Take “While You Were Sleeping” minus the slapstick comedy, add a more engaging “In the Bedroom” plus “The Greatest,” and subtract everything about that awful movie “Wake” and you’ve got Switzerland’s nomination for the Oscars: “The Friend.”
In other words, “The Friend” is great. It is the story of a boy, Emile, who obsesses over a local musician named Larissa. One day Larissa approaches Emile and asks him to pretend to be her boyfriend in front of her parents. Emile is excited about this prospect until he finds out that Larissa died the next day. Her family invites him over to share in their grief and Emile starts to develop feelings for Larissa’s sister.

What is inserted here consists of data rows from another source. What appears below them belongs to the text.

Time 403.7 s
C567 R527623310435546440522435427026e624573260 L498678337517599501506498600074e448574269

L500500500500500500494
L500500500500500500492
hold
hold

Taking its time in all the right places, Emile’s story slowly unfolds with cloudy uncertainty. Who Larissa really was and the exact nature of her death remains unclear as Emile tries to navigate through the workings of her family. Knowing nothing personal about Larissa, he has to continually lie to people he has come to really enjoy being around, even in their grief.
Every performance in this film is mesmerizing. As opposed to Hollywood filmmaking, these actors seem content to stay quiet, sober, and not quite attractive. And though what they are saying is in a language that I don’t understand, every inflection and expression is global.
Here is a film that deals with the grieving process in a realistic way. No one succumbs to insane, throwing-glass breakdowns, and no one seems to remain in complete denial of the situation. Instead, everyone is pretty accepting of a loved ones death. They find ways to cope and they seem to try to move on with their lives. It’s nice to see a film that seems to be informed by real people.